An artist himself, Manasseh was a fervent patron of the arts. His collection majored on works on paper by artists such as Elisabeth Frink, Elizabeth Blackadder, John Nash and Bernard Dunstan among others.

“The collection was viewed extensively in the lead-up to the sale and there was fierce bidding on the day from both private buyers and the trade, in the room, on the phones and on the internet,” said Francesca Argyle of Bellmans.

Frink warrior

The top-seller was Warrior Head, a 2ft 6in x 22in (76 x 56cm) pencil watercolour by Elisabeth Frink (1930-93) dated 1967 and with a gallery label for the New Grafton Gallery in London. Forming part of Frink’s well-known series of male heads symbolising masculine power, the piece improved upon its £4000-6000 guide to sell for £8800. A comparable work from 1963 sold for a premium-inclusive £7500 at Christie’s South Kensington in July 2008.

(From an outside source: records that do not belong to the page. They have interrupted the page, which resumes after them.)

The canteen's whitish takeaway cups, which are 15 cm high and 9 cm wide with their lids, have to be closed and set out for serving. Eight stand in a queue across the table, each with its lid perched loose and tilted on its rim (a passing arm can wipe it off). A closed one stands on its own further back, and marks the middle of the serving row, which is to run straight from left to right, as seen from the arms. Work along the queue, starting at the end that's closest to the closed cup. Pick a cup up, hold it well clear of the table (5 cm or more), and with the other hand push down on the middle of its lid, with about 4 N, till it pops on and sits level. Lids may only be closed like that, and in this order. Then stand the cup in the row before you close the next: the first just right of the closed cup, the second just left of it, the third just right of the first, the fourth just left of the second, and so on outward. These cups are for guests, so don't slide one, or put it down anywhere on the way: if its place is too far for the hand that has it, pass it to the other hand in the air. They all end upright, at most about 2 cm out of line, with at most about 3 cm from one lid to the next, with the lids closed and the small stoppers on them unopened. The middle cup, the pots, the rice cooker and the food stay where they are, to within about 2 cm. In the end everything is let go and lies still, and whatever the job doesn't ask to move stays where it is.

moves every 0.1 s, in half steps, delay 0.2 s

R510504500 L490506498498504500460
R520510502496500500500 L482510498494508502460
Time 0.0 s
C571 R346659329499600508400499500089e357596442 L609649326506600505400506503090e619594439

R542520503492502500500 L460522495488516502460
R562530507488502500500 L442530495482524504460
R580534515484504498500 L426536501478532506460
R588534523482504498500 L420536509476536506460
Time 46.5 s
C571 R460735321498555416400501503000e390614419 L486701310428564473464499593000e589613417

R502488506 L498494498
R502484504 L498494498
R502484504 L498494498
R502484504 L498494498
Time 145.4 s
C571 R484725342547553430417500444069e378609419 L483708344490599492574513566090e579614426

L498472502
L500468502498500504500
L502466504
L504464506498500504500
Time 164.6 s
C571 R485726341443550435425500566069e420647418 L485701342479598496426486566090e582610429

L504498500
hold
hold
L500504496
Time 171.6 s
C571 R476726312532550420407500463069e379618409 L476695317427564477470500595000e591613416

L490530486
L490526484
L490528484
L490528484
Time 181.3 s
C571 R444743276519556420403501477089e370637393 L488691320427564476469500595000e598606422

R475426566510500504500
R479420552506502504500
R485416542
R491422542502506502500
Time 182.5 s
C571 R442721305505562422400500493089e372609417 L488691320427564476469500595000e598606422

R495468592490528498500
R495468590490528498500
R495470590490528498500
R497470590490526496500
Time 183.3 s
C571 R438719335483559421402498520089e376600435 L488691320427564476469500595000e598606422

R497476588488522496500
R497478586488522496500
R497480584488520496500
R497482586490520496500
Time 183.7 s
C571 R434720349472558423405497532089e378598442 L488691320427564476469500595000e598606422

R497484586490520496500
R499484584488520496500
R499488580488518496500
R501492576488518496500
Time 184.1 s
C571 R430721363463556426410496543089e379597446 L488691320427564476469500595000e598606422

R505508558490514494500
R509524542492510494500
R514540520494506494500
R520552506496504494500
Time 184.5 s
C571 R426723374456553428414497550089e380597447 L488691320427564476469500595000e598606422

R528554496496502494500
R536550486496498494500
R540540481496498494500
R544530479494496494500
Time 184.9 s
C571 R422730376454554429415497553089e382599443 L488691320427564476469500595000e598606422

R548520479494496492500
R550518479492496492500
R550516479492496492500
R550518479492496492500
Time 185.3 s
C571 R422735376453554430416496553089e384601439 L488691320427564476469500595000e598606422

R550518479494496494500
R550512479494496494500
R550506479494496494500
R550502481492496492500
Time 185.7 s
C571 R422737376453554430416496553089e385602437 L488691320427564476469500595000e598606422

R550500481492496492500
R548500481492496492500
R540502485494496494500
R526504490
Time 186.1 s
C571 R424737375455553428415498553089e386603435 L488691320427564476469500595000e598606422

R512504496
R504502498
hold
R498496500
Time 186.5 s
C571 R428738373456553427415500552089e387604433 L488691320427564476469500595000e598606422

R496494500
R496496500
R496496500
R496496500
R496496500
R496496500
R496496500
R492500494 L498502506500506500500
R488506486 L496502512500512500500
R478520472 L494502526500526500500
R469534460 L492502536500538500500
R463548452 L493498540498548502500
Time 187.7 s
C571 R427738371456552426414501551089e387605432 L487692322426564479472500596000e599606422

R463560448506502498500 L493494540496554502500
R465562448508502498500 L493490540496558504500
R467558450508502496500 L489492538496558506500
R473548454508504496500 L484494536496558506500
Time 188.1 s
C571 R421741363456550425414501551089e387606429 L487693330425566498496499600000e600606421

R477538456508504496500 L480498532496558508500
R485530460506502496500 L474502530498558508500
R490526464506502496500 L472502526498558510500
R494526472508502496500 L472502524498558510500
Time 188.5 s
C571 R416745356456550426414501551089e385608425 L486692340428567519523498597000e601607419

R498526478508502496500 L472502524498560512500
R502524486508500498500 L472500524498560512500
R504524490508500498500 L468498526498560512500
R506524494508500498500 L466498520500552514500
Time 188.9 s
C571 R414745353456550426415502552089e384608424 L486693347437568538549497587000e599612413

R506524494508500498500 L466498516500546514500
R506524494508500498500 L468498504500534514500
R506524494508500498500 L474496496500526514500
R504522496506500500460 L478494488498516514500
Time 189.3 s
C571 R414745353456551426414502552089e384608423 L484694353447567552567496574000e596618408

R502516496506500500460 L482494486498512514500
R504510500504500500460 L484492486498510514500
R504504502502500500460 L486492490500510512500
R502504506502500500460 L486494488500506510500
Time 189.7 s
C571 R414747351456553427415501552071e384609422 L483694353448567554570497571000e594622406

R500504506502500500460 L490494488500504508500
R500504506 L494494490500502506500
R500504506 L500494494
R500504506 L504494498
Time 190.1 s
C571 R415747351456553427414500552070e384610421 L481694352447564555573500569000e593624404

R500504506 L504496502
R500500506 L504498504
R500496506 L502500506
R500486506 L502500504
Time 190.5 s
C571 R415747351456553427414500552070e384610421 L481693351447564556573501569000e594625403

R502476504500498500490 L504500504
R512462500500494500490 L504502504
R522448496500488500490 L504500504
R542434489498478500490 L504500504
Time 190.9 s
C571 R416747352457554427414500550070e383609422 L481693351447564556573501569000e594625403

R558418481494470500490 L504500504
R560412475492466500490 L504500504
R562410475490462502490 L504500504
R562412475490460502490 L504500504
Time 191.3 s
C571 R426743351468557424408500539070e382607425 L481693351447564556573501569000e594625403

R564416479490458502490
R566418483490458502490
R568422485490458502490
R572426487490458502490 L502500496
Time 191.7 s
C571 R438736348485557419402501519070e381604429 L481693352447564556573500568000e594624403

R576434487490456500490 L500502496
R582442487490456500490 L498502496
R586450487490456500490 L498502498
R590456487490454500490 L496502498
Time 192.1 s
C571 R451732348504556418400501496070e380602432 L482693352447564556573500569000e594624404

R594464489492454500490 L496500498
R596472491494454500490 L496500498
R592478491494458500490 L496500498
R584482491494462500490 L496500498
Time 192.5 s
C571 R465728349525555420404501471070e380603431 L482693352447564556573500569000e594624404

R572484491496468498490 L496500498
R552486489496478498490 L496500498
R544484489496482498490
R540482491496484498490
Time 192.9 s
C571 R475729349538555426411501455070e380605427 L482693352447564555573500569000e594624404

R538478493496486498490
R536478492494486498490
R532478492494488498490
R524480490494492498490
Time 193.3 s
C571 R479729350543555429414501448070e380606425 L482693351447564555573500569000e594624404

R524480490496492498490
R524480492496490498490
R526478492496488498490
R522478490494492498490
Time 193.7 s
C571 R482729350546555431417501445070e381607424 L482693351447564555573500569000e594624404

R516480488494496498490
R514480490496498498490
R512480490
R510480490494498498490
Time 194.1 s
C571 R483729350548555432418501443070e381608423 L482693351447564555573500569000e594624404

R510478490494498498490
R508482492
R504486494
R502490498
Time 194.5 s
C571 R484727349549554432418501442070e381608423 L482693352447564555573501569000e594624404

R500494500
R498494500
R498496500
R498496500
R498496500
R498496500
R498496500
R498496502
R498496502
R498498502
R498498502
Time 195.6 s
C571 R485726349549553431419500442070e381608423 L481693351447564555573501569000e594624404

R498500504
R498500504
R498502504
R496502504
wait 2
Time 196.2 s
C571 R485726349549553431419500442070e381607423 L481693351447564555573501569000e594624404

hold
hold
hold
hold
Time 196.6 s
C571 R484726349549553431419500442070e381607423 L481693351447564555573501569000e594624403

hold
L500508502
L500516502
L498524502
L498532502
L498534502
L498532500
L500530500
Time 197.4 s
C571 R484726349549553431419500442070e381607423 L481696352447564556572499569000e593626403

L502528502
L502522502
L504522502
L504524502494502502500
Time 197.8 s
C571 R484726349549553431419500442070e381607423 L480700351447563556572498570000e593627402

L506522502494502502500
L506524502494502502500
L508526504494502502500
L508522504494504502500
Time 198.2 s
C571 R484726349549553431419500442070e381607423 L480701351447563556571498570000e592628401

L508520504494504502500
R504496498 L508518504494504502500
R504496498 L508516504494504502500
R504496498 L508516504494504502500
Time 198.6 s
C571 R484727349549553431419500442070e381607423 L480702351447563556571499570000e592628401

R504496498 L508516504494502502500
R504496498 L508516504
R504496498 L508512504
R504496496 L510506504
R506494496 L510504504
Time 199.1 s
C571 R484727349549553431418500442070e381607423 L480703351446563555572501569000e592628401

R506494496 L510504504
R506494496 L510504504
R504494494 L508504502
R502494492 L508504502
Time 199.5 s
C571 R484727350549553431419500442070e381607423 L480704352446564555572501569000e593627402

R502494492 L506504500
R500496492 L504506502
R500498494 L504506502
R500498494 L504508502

Manasseh had acquired three works on paper by John Nash (1893-1977), also bearing labels to the New Grafton Gallery.

The pick of them was The Quarry, c.1928, 9 x 11½in (23 x 29.5cm) watercolour and pencil last exhibited in 2002.

As Nash’s biographer, Ronald Blythe, observed: “Nash liked the marks on the countryside made by farming and other rural industries, especially such features as ponds, cuttings, and quarries, and as the years passed his work became an unconscious, or unplanned, record of the agricultural depression, and its recovery.”